We recommend using a tool such as VariantValidator or Mutalyzer to validate the HGVS string. See the HGVS recommendations for details about the HGVS nomenclature.
Example
variationDescriptor:
id: "clinvar:13294"
expressions:
- syntax: "hgvs"
value: "NM_000226.3:c.470T>G"
allelicState:
id: "GENO:0000135"
label: "heterozygous"
VCF¶
Example
variationDescriptor:
id: "clinvar:13294"
vcfRecord:
genomeAssembly: "GRCh38"
chrom: "10"
pos: 121496701
id: "rs121918506"
ref: "T"
alt: "G"
qual: "."
filter: "."
info: "."
zygosity:
id: "GENO:0000135"
label: "heterozygous"
SPDI¶
The Sequence Position Deletion Insertion (SPDI) notation is a relatively new notation which uses the same normalisation protocol as VRS. We recommend that users familiarize themselves with this relatively new notation, which differs in important ways from other standards such as VCF and HGVS.
Tools for interconversion between SPDI, HGVS and VCF exist at the NCBI.
SPDI stands for
- S = SequenceId
- P = Position , a 0-based coordinate for where the Deleted Sequence starts
- D = DeletedSequence , sequence for the deletion, can be empty
- I = InsertedSequence , sequence for the insertion, can be empty
For instance, Seq1:4:A:G
refers to a single nucleotide variant at the fifth nucleotide (
nucleotide 4 according to zero-based numbering) from an A
to a G
. See the
SPDI webpage for more
examples.
The SPDI notation represents variation as deletion of a sequence (D) at a given position (P) in reference sequence (S) followed by insertion of a replacement sequence (I) at that same position.
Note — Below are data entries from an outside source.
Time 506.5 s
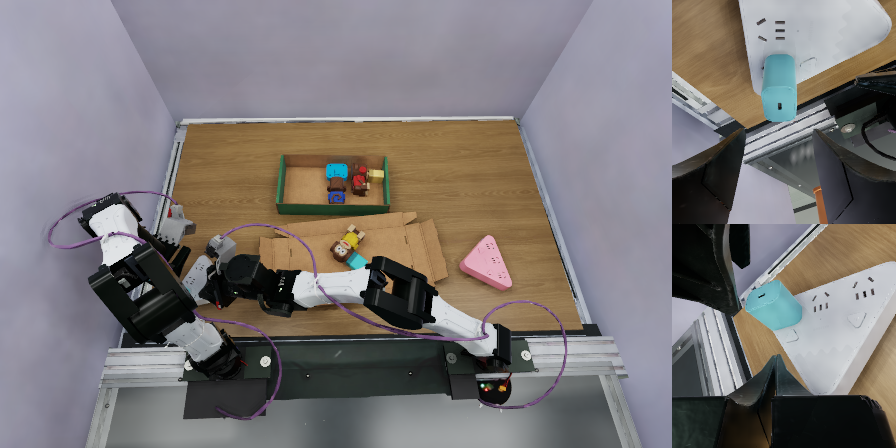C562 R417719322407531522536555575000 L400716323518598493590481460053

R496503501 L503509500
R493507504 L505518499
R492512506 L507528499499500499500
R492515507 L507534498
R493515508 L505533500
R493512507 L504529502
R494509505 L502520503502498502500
Position 0 indicates a deletion that starts immediately before the first nucleotide, and position 1 represents a deletion interval that starts between the first and second residues, and so on. Either the deleted or the inserted interval can be empty, resulting in a pure insertion or deletion.
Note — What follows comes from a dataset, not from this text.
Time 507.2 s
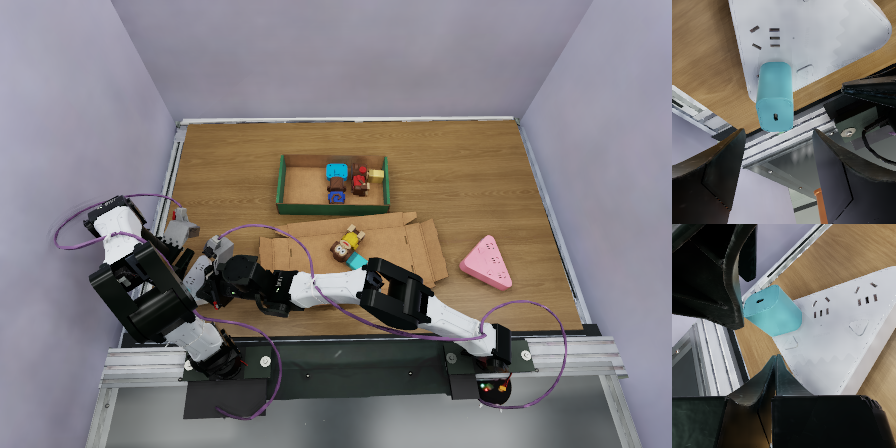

Note that the deleted and inserted sequences in SPDI are all written on the positive strand for two-stranded molecules.
Example
variationDescriptor:
id: "clinvar:13294"
expressions:
- syntax: "spdi"
value: "NC_000010.11:121496700:T:G"
allelicState:
id: "GENO:0000135"
label: "heterozygous"
ISCN¶
The International System for Human Cytogenetic Nomenclature (ISCN), an international standard for human chromosome nomenclature, which includes band names, symbols and abbreviated terms used in the description of human chromosome and chromosome abnormalities.
For example del(6)(q23q24) describes a deletion from band q23 to q24 on chromosome 6.
Example
variationDescriptor:
id: "id:A"
expressions:
- syntax: "iscn"
value: "t(8;9;11)(q12;p24;p12)"
allelic_state¶
The zygosity of the variant as determined in all of the samples represented in this Phenopacket is represented using a list of terms taken from the Genotype Ontology (GENO). For instance, if a variant affects one of two alleles at a certain locus, we could record the zygosity using the term heterozygous (GENO:0000135).